Bad ARGs often don’t know where they’re going, story-wise. Or if they do know, it might not be compelling or interesting. Have you ever gotten to the end of a video game, and it goes off the rails in a bad way? Or have you ever watched a TV show end so badly it erased all of it’s cultural impact afterwards (looking at you, Game of Thrones)? The story of the ARG is just as important as puzzle features.

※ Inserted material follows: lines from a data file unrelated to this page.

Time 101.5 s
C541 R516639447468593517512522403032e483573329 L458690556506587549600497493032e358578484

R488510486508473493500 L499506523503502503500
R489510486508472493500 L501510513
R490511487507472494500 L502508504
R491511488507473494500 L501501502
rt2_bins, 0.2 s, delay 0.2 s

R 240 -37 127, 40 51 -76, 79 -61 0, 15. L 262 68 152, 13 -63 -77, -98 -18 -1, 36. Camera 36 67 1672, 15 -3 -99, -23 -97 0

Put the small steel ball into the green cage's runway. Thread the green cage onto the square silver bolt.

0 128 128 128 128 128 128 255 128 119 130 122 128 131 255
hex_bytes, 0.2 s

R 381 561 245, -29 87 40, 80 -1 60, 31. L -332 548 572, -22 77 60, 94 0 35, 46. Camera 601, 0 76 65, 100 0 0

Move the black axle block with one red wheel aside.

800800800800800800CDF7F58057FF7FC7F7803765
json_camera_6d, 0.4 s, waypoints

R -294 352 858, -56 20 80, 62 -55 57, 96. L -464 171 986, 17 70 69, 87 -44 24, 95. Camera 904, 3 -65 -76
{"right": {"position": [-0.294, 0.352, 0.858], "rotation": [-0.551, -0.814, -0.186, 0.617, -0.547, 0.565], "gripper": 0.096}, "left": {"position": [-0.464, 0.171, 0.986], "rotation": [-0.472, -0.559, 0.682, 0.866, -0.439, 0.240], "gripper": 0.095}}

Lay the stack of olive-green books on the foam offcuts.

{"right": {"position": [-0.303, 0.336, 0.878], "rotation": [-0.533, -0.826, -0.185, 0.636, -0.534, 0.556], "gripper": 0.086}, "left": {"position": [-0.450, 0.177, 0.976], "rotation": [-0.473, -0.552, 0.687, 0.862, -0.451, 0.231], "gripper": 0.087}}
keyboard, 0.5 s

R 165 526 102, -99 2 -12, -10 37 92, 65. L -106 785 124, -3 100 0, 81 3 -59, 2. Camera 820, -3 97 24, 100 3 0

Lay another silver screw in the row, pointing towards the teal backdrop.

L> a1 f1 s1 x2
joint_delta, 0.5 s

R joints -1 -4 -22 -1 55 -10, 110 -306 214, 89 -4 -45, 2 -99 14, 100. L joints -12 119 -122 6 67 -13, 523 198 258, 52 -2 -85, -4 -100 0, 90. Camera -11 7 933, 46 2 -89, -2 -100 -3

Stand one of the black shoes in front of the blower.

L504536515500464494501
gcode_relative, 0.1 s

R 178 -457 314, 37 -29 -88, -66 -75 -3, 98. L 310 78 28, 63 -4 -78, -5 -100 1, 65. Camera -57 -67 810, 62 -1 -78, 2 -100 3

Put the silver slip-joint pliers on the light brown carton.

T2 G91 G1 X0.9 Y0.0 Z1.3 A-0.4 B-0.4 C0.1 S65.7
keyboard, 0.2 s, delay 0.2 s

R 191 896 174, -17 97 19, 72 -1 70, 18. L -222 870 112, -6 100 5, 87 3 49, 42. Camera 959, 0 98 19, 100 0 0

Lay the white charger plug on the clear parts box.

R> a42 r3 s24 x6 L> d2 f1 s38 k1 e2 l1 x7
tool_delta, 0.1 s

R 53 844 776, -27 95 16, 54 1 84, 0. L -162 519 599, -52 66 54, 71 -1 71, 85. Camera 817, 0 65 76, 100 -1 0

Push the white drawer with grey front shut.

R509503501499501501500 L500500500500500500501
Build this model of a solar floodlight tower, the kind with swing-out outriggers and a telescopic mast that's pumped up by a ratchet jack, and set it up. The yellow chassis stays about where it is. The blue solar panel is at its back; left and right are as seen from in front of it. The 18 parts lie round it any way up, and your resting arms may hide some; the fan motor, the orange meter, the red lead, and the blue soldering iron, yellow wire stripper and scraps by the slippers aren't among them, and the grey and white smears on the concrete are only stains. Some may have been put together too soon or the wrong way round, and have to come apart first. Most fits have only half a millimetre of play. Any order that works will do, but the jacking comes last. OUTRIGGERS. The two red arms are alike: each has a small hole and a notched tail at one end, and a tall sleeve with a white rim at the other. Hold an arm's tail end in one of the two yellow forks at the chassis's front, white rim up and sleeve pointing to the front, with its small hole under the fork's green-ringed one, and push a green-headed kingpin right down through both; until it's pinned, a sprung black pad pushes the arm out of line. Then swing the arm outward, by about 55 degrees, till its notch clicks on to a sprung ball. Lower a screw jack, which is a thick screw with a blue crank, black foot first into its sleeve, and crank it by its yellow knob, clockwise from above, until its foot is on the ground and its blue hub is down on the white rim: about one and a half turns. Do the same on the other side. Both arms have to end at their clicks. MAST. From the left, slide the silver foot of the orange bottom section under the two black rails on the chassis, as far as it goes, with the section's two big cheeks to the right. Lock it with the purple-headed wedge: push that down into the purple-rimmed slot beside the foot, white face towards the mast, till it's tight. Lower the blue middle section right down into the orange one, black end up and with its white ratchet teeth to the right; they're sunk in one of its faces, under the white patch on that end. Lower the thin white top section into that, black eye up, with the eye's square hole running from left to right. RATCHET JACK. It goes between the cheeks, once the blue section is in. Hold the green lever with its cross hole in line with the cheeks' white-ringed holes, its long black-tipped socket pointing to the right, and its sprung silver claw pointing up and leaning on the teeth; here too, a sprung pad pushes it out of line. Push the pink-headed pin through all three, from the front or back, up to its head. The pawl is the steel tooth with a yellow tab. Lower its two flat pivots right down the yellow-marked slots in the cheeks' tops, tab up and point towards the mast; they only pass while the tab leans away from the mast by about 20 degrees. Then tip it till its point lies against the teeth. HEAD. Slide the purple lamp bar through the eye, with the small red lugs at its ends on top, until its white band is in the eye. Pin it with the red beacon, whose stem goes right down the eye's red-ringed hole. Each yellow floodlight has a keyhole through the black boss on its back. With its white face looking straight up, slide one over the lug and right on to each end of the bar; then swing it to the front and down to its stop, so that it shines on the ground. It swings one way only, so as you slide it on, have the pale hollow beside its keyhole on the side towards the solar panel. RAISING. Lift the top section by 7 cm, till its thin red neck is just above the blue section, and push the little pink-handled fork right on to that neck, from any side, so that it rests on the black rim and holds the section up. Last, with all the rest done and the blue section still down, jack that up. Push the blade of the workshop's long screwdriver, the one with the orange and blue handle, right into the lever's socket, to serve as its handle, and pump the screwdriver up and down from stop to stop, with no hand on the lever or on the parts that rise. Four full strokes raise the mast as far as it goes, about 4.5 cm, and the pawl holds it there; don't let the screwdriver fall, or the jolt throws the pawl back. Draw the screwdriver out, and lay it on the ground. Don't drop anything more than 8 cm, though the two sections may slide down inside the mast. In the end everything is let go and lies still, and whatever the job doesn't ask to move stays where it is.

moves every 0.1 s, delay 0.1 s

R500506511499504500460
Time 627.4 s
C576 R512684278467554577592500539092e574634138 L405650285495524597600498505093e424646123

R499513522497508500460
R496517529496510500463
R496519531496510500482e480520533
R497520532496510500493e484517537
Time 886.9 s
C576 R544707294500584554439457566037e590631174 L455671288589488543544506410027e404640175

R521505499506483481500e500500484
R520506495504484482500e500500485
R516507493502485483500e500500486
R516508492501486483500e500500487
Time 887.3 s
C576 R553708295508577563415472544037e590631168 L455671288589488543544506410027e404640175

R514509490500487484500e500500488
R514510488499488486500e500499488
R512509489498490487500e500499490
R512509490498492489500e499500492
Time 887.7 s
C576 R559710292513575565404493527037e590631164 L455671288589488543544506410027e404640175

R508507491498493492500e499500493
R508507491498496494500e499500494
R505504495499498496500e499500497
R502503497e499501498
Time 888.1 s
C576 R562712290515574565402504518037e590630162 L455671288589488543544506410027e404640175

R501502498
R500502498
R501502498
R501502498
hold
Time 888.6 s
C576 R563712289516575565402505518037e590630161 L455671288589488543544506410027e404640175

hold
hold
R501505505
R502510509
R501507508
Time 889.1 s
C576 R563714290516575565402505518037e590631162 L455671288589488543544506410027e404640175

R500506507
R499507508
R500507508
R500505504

Plenty of people found Game of Thrones too bleak to continue watching right from the start, and so they just stopped watching it – an ARG too difficult or too bleak to try and solve is subject to the same rules. Daisy Brown is widely considered a good ARG, but it is difficult to watch at times: the story involves a young girl who’s forced to raise her genetically modified younger sibling after their father dips out of the picture, and as a result it contains some domestic fights that seem a little too real. I can’t imagine trying to watch Daisy Brown’s Youtube series if it were poorly written, or if the ‘twist’ was that she was dreaming the whole time or something.

 

Impatience kills ARGs before they even have a chance, too. If nobody turns up to solve puzzles, there’s no reward for the ARG maker, who is likely making their ARG as a passion project. Nobody to witness? No incentive to make art. This leads to a lot of folks dropping their ARG projects and leaving them critically incomplete, which disappoints anyone who stumbles upon what’s left of it later.

Impatience on the other side is also an issue! Impatience from the end consumer can lead to solutions getting cranked out, yes – but they can also lead to datamining, which makes the solutions a little too easy. Suddenly, a puzzle that was supposed to last a community a week has been solved in less than a day, and the hype train has to keep going, which rushes the creator – it’s unfortunate, but many ARGs go full-video as a result. Videos require frame-by-frame dissection, and dataminers can’t find things light-years ahead of the rest of the community if it’s in video format, even though ARG websites made for the purpose are wonderful puzzle delivery systems.

ARGs are a great new way to tell stories – finding good ones are like finding gold!